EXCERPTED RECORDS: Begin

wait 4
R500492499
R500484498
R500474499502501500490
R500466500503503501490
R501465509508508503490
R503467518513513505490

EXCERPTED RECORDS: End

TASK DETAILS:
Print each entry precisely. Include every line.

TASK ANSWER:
wait 4
R500492499
R500484498
R500474499502501500490
R500466500503503501490
R501465509508508503490
R503467518513513505490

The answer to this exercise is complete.